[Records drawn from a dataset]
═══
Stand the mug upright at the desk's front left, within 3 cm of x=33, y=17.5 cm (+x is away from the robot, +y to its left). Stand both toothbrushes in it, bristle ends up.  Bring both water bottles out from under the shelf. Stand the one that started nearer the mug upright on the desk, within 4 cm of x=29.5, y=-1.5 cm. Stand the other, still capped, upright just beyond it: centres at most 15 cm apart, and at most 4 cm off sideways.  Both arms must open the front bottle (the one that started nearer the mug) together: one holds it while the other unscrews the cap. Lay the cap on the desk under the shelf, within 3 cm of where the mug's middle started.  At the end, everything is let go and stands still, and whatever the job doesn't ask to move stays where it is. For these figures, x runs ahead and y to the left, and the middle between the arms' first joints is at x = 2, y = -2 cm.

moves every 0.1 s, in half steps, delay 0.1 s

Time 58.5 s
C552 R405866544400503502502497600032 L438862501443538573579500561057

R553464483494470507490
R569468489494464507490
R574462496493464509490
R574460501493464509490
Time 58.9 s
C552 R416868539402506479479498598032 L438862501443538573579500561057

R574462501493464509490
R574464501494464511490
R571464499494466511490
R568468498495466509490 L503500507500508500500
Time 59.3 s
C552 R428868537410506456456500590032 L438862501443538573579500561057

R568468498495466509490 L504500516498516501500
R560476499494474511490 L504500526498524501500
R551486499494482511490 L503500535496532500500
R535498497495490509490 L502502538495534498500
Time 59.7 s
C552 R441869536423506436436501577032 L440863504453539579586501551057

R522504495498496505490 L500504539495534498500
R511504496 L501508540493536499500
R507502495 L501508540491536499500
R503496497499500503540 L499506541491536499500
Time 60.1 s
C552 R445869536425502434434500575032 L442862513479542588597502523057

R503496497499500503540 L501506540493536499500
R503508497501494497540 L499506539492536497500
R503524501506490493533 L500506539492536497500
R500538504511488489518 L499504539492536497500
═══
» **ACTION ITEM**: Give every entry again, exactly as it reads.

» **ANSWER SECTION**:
Stand the mug upright at the desk's front left, within 3 cm of x=33, y=17.5 cm (+x is away from the robot, +y to its left). Stand both toothbrushes in it, bristle ends up.  Bring both water bottles out from under the shelf. Stand the one that started nearer the mug upright on the desk, within 4 cm of x=29.5, y=-1.5 cm. Stand the other, still capped, upright just beyond it: centres at most 15 cm apart, and at most 4 cm off sideways.  Both arms must open the front bottle (the one that started nearer the mug) together: one holds it while the other unscrews the cap. Lay the cap on the desk under the shelf, within 3 cm of where the mug's middle started.  At the end, everything is let go and stands still, and whatever the job doesn't ask to move stays where it is. For these figures, x runs ahead and y to the left, and the middle between the arms' first joints is at x = 2, y = -2 cm.

moves every 0.1 s, in half steps, delay 0.1 s

Time 58.5 s
C552 R405866544400503502502497600032 L438862501443538573579500561057

R553464483494470507490
R569468489494464507490
R574462496493464509490
R574460501493464509490
Time 58.9 s
C552 R416868539402506479479498598032 L438862501443538573579500561057

R574462501493464509490
R574464501494464511490
R571464499494466511490
R568468498495466509490 L503500507500508500500
Time 59.3 s
C552 R428868537410506456456500590032 L438862501443538573579500561057

R568468498495466509490 L504500516498516501500
R560476499494474511490 L504500526498524501500
R551486499494482511490 L503500535496532500500
R535498497495490509490 L502502538495534498500
Time 59.7 s
C552 R441869536423506436436501577032 L440863504453539579586501551057

R522504495498496505490 L500504539495534498500
R511504496 L501508540493536499500
R507502495 L501508540491536499500
R503496497499500503540 L499506541491536499500
Time 60.1 s
C552 R445869536425502434434500575032 L442862513479542588597502523057

R503496497499500503540 L501506540493536499500
R503508497501494497540 L499506539492536497500
R503524501506490493533 L500506539492536497500
R500538504511488489518 L499504539492536497500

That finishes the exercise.